You.com has added built-in artificial intelligence image generators, including Stable Diffusion 1.5, Stable Diffusion 2.1, and Open Journey, to help you generate images based on a written description. The engine also breaks down your search results based on relevant responses on sites like Reddit, TripAdvisor, Wikipedia, and YouTube while also providing standard results from the web.

All of the other Chinese companies are likely to be subject to the same rules, as they too are developing an artificial intelligence (ai) chat bot.

There is a tool known as “Eros”, which is Enhanced Representation through kNowledge IntEgration, and it came out in 2019. In late 2021, Baidu said it trained the model on “massive unstructured data and a gigantic knowledge graph” and that it “excels at both natural language understanding (NLU) and generation (NLG).”

Meanwhile, Chinese gaming firm NetEase has announced that its education subsidiary, Youdao, is planning to incorporate AI-powered tools into some of its educational products, according to a report from CNBC. It seems the company is interested in employing the technology in one of its upcoming games as well, but it has not been clear what exactly this tool will do.

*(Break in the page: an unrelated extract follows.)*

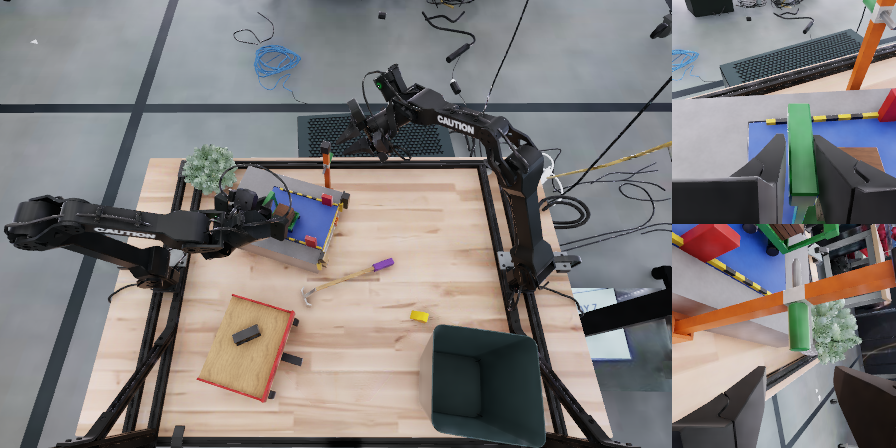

The director of research and insights at NetEase is reported to be considering bringing a tool to the mobile game Justice Online Mobile. As noted by Ahmad, the tool will “allow players to chat with NPCs and have them react in unique ways that impact the game” through text or voice inputs. However, there’s only one demo of the tool so far, so we don’t know how (or if) it will make its way into the final version of the game.

Then, there’s Replika, an AI chatbot that functions as a sort of “companion” that you can talk to via text-based chats and even video calls. The tool combines the company’s own version of the GPT-3 model and scripted dialogue content to build memories and generate responses tailored to your conversation style. The company that owned the tool recently decided against erotic roleplay.